When you need to talk to an external system—CRM records, proprietary APIs, shared datasets—you can integrate a full OAuth 2.1 flow that conforms to the MCP authorization spec.

Components

  • Resource server – your MCP server, which exposes tools and verifies access tokens on each request.
  • Authorization server – your identity provider (Auth0, Okta, Cognito, or a custom implementation) that issues tokens and publishes discovery metadata.
  • Client – ChatGPT acting on behalf of the user. It supports dynamic client registration and PKCE.

Required endpoints

Your authorization server must provide:

  • /.well-known/oauth-protected-resource – lists the authorization servers and required scopes for your MCP endpoint.
  • /.well-known/openid-configuration – discovery document. It must include:
    • authorization_endpoint
    • token_endpoint (often /oauth/token)
    • jwks_uri
    • registration_endpoint
  • token_endpoint – accepts code+PKCE exchanges and returns access tokens.
  • registration_endpoint – accepts dynamic client registration requests and returns a client_id.

Flow in practice

  1. ChatGPT queries your MCP server for protected resource metadata. You can configure this with AuthSettings in the official Python SDK’s FastMCP module.
  2. ChatGPT registers itself with your authorization server using the registration_endpoint and obtains a client_id.
  3. When the user first invokes a tool, the ChatGPT client launches the OAuth authorization code + PKCE flow. The user authenticates and consents to the requested scopes.
  4. ChatGPT exchanges the authorization code for an access token and attaches it to subsequent MCP requests (Authorization: Bearer <token>).
  5. Your server verifies the token on each request (issuer, audience, expiration, scopes) before executing the tool.

Implementing verification

The official Python SDK’s FastMCP module ships with helpers for token verification. A simplified example:

File: server.py

from mcp.server.fastmcp import FastMCP
from mcp.server.auth.settings import AuthSettings
from mcp.server.auth.provider import TokenVerifier, AccessToken

class MyVerifier(TokenVerifier):
    async def verify_token(self, token: str) -> AccessToken | None:
        payload = validate_jwt(token, jwks_url)
        if "user" not in payload.get("permissions", []):
            return None
        return AccessToken(
            token=token,
            client_id=payload["azp"],
            subject=payload["sub"],
            scopes=payload.get("permissions", []),
            claims=payload,
        )

mcp = FastMCP(
    name="kanban-mcp",
    stateless_http=True,
    token_verifier=MyVerifier(),
    auth=AuthSettings(
        issuer_url="https://your-tenant.us.auth0.com",
        resource_server_url="https://example.com/mcp",
        required_scopes=["user"],
    ),
)

If verification fails, respond with 401 Unauthorized and a WWW-Authenticate header that points back to your protected-resource metadata. This tells the client to run the OAuth flow again.

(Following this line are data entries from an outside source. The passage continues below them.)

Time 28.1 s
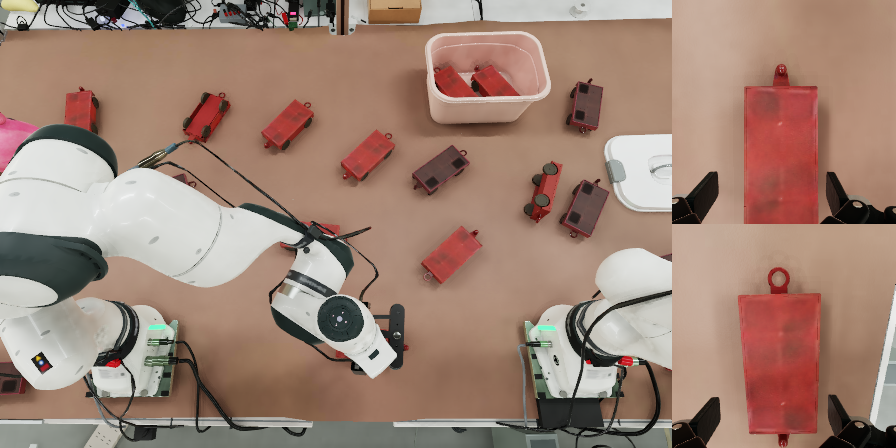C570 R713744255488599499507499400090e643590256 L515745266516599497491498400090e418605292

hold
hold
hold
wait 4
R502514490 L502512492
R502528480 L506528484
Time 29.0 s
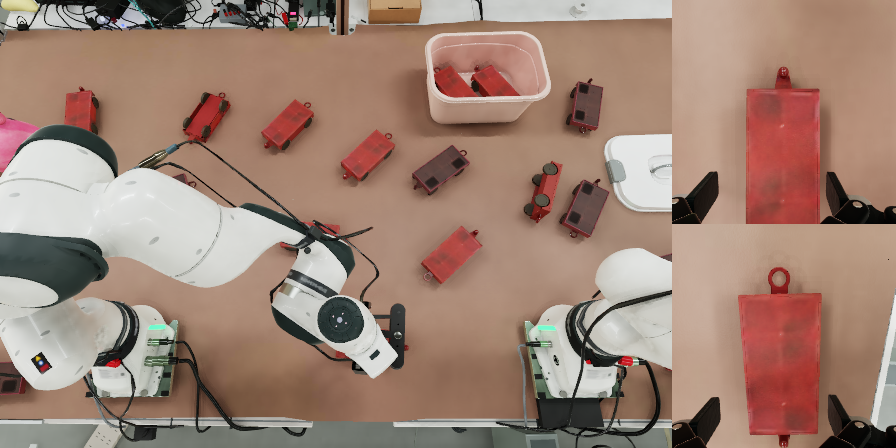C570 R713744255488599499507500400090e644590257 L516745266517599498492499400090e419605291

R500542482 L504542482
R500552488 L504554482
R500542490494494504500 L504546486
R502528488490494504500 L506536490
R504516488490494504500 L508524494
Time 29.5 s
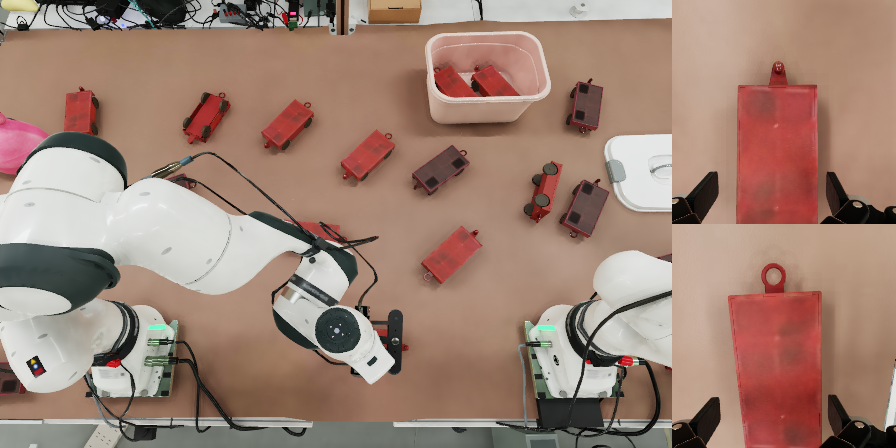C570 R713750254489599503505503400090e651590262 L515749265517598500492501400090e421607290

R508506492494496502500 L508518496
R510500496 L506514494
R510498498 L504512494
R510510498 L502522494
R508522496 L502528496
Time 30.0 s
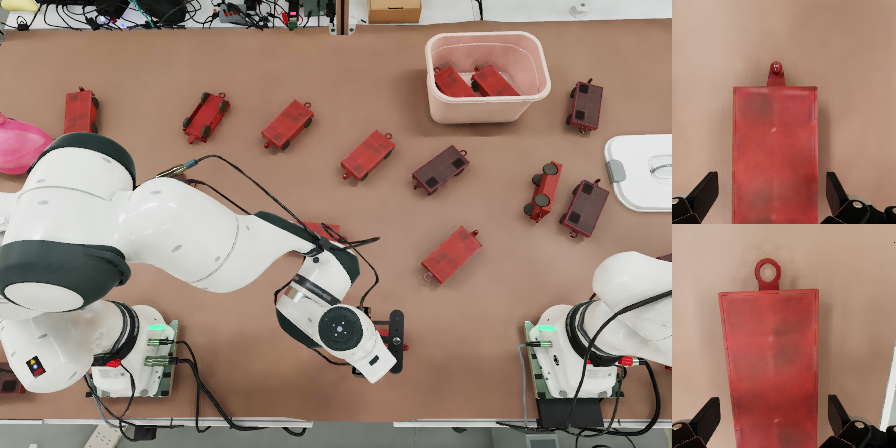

Choosing an authorization provider

Auth0 is a popular option and supports dynamic client registration, RBAC, and token introspection out of the box. To configure it:

  1. Create an API in the Auth0 dashboard and record the identifier (used as the token audience).
  2. Enable RBAC and add permissions (for example user) so they are embedded in the access token.
  3. Turn on OIDC dynamic application registration so ChatGPT can create a client per connector.
  4. Ensure at least one login connection is enabled for dynamically created clients so users can sign in.

Okta, Azure AD, and custom OAuth 2.1 servers can follow the same pattern as long as they expose the required metadata.

Testing and rollout

  • Local testing – start with a development tenant that issues short-lived tokens so you can iterate quickly.
  • Dogfood – once authentication works, gate access to trusted testers before rolling out broadly. You can require linking for specific tools or the entire connector.
  • Rotation – plan for token revocation, refresh, and scope changes. Your server should treat missing or stale tokens as unauthenticated and return a helpful error message.

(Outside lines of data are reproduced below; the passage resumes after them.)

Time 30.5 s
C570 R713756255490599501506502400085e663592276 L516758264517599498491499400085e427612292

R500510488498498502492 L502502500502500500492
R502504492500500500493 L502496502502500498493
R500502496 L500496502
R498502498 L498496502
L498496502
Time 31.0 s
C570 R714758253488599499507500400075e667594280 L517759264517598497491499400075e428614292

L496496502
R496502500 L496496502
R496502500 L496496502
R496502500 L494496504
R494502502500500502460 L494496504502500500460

With authentication in place you can confidently expose user-specific data and write actions to ChatGPT users.

Per‑tool authentication with securitySchemes

Different tools often have different access requirements. Listing tools without auth improves discovery and developer ergonomics, but you should enforce authentication at call time for any tool that needs it. Declaring the requirement in metadata helps clients guide the user, while your server remains the source of truth for enforcement.

Our recommendation is to:

  • Keep your server discoverable (no auth required for listing)
  • Enforce auth per tool call

Scope and semantics:

  • Supported scheme types (initial):
    • “noauth” — callable anonymously
    • “oauth2” — requires OAuth 2.0; optional scopes
  • Missing field: inherit the server default policy
  • Both “noauth” and “oauth2”: anonymous works, but authenticating in will unlock more behavior
  • Servers must enforce regardless of client hints

You should declare auth requirements in the first-class securitySchemes field on each tool. Clients use this to guide users; your server must still validate tokens/scopes on every invocation.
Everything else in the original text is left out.